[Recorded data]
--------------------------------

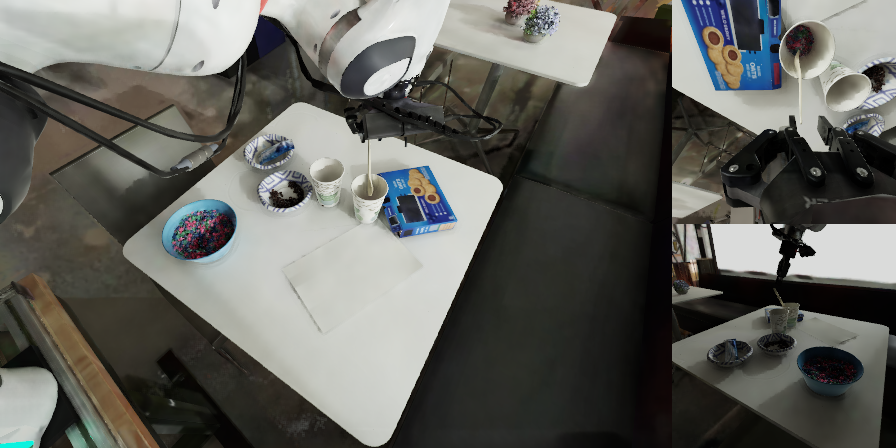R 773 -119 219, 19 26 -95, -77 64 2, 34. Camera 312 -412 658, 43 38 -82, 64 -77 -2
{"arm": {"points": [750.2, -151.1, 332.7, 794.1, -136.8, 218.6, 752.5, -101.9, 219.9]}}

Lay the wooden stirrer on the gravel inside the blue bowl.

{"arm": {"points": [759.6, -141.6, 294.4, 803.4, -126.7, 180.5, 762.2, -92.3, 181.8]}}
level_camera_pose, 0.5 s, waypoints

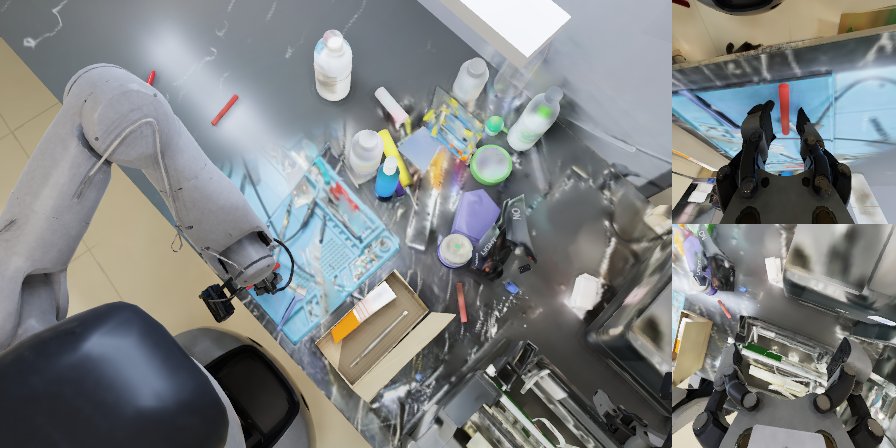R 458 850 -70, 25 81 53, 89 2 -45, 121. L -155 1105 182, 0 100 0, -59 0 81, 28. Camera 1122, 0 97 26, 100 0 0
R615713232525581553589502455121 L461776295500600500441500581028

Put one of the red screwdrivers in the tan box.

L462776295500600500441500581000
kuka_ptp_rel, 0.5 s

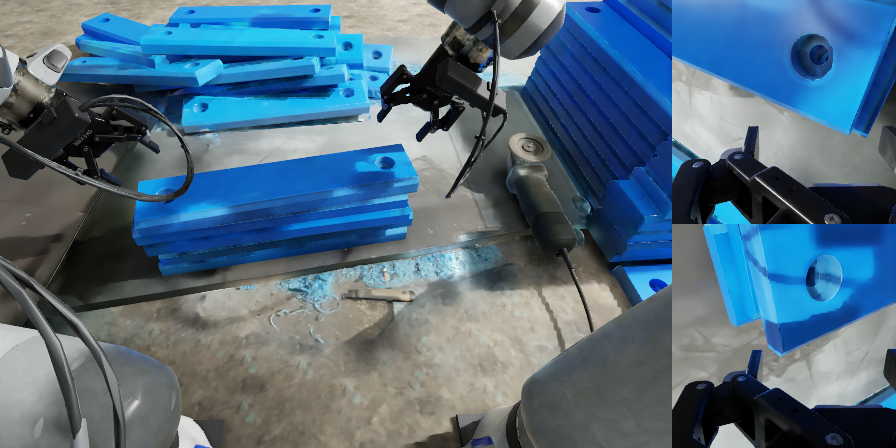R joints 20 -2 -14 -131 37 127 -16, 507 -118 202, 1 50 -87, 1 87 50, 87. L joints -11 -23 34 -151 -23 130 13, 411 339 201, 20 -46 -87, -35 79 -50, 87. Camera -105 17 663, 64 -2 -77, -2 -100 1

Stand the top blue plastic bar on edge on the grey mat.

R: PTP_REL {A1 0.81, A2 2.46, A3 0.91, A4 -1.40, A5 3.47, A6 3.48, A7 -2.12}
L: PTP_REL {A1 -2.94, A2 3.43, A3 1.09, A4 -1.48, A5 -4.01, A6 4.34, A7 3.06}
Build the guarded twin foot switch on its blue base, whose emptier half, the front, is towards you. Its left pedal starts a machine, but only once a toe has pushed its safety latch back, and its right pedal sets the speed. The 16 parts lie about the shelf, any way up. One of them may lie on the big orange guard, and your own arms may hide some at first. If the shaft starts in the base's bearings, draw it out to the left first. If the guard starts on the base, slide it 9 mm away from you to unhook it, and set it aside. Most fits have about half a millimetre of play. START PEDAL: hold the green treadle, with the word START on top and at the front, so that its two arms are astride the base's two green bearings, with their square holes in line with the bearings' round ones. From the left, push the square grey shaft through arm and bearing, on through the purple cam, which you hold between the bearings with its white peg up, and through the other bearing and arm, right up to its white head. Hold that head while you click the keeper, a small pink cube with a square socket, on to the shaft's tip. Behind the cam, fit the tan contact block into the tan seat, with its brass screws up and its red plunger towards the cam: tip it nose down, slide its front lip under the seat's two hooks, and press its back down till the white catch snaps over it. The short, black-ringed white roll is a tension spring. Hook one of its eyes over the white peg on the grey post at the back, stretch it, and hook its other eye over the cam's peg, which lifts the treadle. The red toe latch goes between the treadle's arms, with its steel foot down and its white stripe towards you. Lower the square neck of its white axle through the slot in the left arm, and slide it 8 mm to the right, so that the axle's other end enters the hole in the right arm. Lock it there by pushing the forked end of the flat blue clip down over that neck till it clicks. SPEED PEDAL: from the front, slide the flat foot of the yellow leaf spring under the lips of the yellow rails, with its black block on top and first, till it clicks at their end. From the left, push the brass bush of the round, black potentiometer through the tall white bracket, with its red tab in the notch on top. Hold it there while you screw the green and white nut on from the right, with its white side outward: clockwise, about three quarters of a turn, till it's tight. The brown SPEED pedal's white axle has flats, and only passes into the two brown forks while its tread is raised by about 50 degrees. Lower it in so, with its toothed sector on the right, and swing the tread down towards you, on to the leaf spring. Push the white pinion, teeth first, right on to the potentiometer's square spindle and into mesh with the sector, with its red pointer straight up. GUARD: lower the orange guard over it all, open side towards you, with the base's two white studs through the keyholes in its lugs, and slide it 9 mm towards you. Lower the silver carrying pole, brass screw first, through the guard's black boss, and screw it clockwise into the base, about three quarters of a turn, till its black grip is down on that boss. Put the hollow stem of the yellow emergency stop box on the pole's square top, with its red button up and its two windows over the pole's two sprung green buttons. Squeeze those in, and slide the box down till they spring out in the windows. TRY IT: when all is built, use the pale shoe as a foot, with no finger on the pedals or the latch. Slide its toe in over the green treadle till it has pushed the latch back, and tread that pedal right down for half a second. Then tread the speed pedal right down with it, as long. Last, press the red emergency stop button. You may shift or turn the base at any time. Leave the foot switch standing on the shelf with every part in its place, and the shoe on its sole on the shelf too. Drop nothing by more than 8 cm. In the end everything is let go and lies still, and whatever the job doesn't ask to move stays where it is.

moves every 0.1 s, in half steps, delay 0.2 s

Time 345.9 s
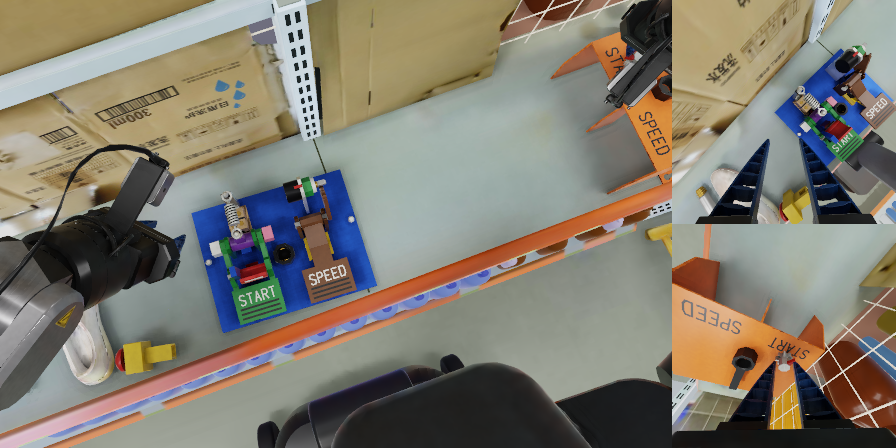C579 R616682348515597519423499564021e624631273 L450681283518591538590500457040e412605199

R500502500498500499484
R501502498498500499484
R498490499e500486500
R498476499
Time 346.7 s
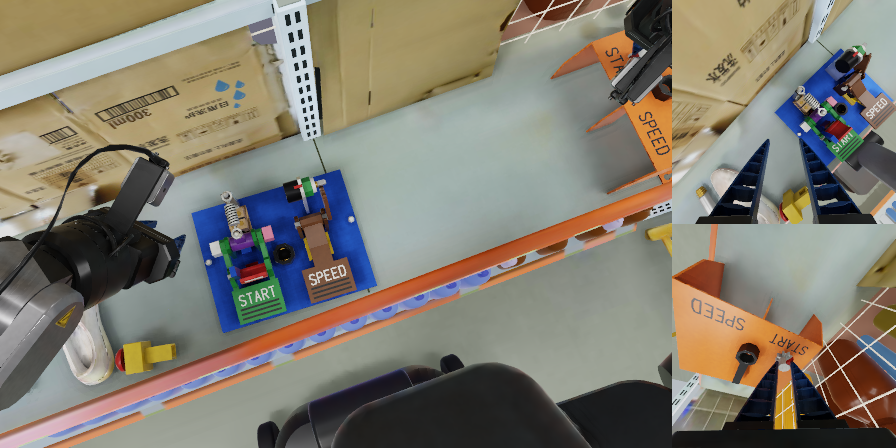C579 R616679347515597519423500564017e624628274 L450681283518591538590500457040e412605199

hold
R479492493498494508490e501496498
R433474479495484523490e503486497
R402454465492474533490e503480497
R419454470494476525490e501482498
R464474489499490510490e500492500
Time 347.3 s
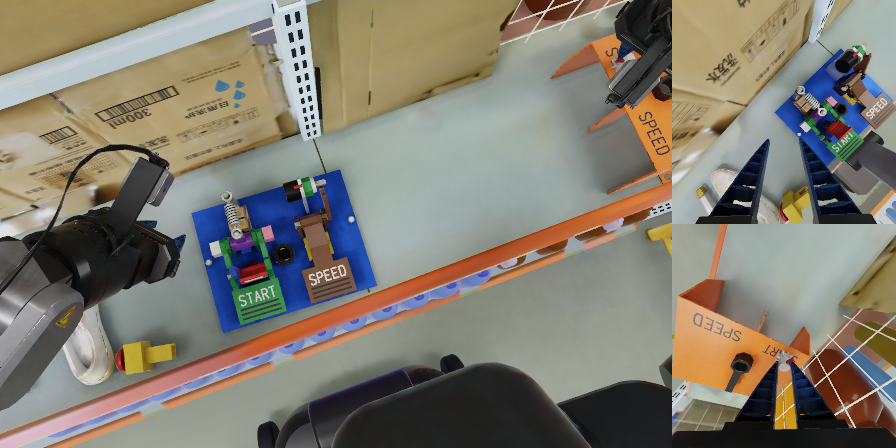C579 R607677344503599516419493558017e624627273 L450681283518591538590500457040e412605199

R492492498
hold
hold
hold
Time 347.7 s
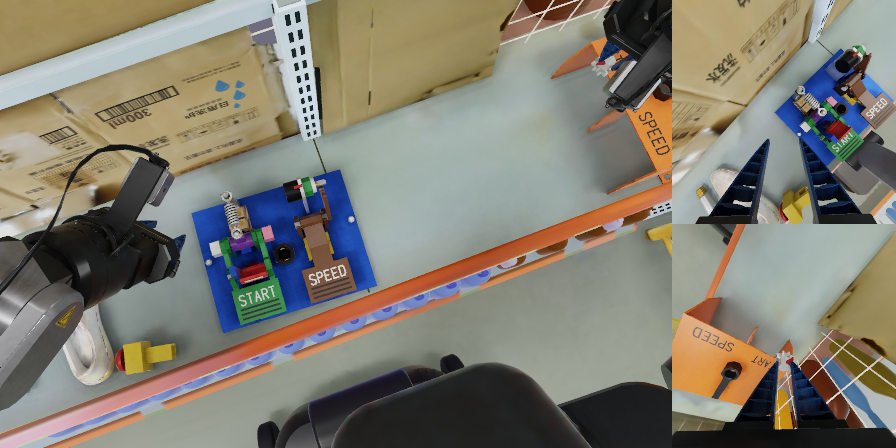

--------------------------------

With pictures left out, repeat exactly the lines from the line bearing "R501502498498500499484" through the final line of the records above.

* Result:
R501502498498500499484
R498490499e500486500
R498476499
Time 346.7 s
C579 R616679347515597519423500564017e624628274 L450681283518591538590500457040e412605199

hold
R479492493498494508490e501496498
R433474479495484523490e503486497
R402454465492474533490e503480497
R419454470494476525490e501482498
R464474489499490510490e500492500
Time 347.3 s
C579 R607677344503599516419493558017e624627273 L450681283518591538590500457040e412605199

R492492498
hold
hold
hold
Time 347.7 s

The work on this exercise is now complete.